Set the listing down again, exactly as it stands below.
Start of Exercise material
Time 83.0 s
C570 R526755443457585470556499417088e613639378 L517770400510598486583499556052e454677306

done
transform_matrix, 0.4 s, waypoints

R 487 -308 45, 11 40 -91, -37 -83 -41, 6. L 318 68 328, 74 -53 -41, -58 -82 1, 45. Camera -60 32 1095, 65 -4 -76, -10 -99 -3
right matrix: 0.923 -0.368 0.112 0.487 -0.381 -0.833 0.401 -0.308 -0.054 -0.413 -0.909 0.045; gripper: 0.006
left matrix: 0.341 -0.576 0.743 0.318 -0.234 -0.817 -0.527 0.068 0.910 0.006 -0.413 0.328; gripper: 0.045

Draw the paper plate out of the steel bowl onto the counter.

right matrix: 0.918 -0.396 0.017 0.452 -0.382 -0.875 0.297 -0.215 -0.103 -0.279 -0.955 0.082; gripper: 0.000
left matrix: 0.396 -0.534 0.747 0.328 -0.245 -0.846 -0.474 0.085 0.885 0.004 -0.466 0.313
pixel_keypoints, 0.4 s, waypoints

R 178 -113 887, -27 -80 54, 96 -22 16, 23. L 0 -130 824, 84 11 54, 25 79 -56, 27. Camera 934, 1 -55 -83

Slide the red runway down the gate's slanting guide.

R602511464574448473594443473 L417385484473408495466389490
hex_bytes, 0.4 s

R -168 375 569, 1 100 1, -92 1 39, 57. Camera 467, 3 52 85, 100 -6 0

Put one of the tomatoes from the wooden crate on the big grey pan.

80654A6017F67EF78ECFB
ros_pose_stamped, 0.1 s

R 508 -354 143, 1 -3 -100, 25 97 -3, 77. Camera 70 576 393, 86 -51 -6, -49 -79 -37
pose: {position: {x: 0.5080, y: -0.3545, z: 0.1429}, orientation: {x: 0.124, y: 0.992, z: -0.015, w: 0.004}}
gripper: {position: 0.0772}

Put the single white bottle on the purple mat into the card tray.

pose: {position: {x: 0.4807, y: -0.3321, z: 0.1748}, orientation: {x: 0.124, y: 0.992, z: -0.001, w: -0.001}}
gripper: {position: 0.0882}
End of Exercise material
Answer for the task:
Time 83.0 s
C570 R526755443457585470556499417088e613639378 L517770400510598486583499556052e454677306

done
transform_matrix, 0.4 s, waypoints

R 487 -308 45, 11 40 -91, -37 -83 -41, 6. L 318 68 328, 74 -53 -41, -58 -82 1, 45. Camera -60 32 1095, 65 -4 -76, -10 -99 -3
right matrix: 0.923 -0.368 0.112 0.487 -0.381 -0.833 0.401 -0.308 -0.054 -0.413 -0.909 0.045; gripper: 0.006
left matrix: 0.341 -0.576 0.743 0.318 -0.234 -0.817 -0.527 0.068 0.910 0.006 -0.413 0.328; gripper: 0.045

Draw the paper plate out of the steel bowl onto the counter.

right matrix: 0.918 -0.396 0.017 0.452 -0.382 -0.875 0.297 -0.215 -0.103 -0.279 -0.955 0.082; gripper: 0.000
left matrix: 0.396 -0.534 0.747 0.328 -0.245 -0.846 -0.474 0.085 0.885 0.004 -0.466 0.313
pixel_keypoints, 0.4 s, waypoints

R 178 -113 887, -27 -80 54, 96 -22 16, 23. L 0 -130 824, 84 11 54, 25 79 -56, 27. Camera 934, 1 -55 -83

Slide the red runway down the gate's slanting guide.

R602511464574448473594443473 L417385484473408495466389490
hex_bytes, 0.4 s

R -168 375 569, 1 100 1, -92 1 39, 57. Camera 467, 3 52 85, 100 -6 0

Put one of the tomatoes from the wooden crate on the big grey pan.

80654A6017F67EF78ECFB
ros_pose_stamped, 0.1 s

R 508 -354 143, 1 -3 -100, 25 97 -3, 77. Camera 70 576 393, 86 -51 -6, -49 -79 -37
pose: {position: {x: 0.5080, y: -0.3545, z: 0.1429}, orientation: {x: 0.124, y: 0.992, z: -0.015, w: 0.004}}
gripper: {position: 0.0772}

Put the single white bottle on the purple mat into the card tray.

pose: {position: {x: 0.4807, y: -0.3321, z: 0.1748}, orientation: {x: 0.124, y: 0.992, z: -0.001, w: -0.001}}
gripper: {position: 0.0882}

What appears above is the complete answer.